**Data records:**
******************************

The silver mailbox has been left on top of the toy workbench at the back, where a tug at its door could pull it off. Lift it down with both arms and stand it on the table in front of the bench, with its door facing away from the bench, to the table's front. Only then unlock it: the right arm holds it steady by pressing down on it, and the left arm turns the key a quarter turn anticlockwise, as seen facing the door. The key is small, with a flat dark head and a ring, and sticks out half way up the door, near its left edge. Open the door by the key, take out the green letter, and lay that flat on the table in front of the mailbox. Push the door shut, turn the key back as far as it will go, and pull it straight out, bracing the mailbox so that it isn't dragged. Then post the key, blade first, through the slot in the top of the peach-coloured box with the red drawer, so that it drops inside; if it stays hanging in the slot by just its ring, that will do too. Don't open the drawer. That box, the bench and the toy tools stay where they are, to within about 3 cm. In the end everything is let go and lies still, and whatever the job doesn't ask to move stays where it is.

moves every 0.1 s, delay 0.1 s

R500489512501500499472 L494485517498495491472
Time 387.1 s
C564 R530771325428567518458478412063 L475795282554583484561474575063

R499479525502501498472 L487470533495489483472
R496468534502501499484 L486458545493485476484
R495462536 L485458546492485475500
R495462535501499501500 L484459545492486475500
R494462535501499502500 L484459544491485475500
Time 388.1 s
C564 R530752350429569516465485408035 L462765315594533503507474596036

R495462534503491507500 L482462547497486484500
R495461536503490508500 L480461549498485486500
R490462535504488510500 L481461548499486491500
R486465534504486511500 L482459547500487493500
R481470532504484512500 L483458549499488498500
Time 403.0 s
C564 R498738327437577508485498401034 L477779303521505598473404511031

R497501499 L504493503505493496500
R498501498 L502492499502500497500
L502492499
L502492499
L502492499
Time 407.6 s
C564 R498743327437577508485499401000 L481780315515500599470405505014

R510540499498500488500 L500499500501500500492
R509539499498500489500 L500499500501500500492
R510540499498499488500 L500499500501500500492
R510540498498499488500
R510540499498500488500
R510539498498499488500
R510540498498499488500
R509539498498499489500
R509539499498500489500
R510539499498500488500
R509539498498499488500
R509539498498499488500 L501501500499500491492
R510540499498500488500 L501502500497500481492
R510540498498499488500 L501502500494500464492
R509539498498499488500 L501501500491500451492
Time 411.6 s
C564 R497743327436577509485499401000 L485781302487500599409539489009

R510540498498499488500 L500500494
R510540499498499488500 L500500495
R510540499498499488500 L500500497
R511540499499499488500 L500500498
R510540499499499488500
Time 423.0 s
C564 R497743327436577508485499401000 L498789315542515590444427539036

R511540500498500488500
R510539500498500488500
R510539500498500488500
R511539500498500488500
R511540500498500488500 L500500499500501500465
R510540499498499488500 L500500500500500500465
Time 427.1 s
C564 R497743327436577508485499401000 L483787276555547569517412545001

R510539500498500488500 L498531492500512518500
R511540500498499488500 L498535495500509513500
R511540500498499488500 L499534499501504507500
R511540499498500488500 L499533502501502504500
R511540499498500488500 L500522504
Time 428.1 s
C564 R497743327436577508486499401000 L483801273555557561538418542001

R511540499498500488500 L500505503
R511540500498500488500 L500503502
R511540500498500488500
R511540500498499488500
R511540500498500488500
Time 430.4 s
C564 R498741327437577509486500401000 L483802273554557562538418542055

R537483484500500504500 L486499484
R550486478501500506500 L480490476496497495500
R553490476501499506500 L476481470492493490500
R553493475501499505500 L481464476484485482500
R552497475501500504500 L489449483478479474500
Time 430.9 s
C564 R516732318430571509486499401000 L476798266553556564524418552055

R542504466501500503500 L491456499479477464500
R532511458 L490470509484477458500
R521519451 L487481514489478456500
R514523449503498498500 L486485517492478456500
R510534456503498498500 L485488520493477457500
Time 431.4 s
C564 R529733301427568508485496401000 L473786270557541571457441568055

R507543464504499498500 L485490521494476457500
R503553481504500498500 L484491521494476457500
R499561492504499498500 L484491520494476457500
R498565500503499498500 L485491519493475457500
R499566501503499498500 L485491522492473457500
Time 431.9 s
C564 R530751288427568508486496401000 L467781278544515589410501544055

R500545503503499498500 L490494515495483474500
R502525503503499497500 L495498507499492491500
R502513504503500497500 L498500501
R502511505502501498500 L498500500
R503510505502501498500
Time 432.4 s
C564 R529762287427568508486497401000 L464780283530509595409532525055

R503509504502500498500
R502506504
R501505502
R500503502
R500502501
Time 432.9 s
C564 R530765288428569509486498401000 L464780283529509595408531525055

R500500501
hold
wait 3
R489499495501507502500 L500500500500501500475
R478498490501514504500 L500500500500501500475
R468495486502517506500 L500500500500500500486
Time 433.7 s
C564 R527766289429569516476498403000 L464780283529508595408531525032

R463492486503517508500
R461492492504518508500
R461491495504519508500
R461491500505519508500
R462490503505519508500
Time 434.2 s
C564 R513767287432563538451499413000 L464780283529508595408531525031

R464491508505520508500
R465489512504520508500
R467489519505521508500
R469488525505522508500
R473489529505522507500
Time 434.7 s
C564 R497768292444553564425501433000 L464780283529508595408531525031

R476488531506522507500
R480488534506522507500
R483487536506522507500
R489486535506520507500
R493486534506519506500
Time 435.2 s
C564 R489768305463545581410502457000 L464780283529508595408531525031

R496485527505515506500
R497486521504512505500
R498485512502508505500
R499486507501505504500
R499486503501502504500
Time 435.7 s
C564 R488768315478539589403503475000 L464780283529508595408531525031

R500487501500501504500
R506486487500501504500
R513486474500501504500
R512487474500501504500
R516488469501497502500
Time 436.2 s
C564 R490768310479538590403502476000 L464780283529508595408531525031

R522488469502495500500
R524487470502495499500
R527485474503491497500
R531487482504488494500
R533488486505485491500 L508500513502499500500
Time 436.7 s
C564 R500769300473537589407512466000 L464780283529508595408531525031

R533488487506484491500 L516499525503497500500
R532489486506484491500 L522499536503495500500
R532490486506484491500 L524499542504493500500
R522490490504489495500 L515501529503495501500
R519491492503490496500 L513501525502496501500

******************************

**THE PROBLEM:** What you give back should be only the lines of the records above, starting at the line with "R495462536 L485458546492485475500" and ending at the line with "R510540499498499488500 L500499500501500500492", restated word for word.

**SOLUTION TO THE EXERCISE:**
R495462536 L485458546492485475500
R495462535501499501500 L484459545492486475500
R494462535501499502500 L484459544491485475500
Time 388.1 s
C564 R530752350429569516465485408035 L462765315594533503507474596036

R495462534503491507500 L482462547497486484500
R495461536503490508500 L480461549498485486500
R490462535504488510500 L481461548499486491500
R486465534504486511500 L482459547500487493500
R481470532504484512500 L483458549499488498500
Time 403.0 s
C564 R498738327437577508485498401034 L477779303521505598473404511031

R497501499 L504493503505493496500
R498501498 L502492499502500497500
L502492499
L502492499
L502492499
Time 407.6 s
C564 R498743327437577508485499401000 L481780315515500599470405505014

R510540499498500488500 L500499500501500500492
R509539499498500489500 L500499500501500500492
R510540499498499488500 L500499500501500500492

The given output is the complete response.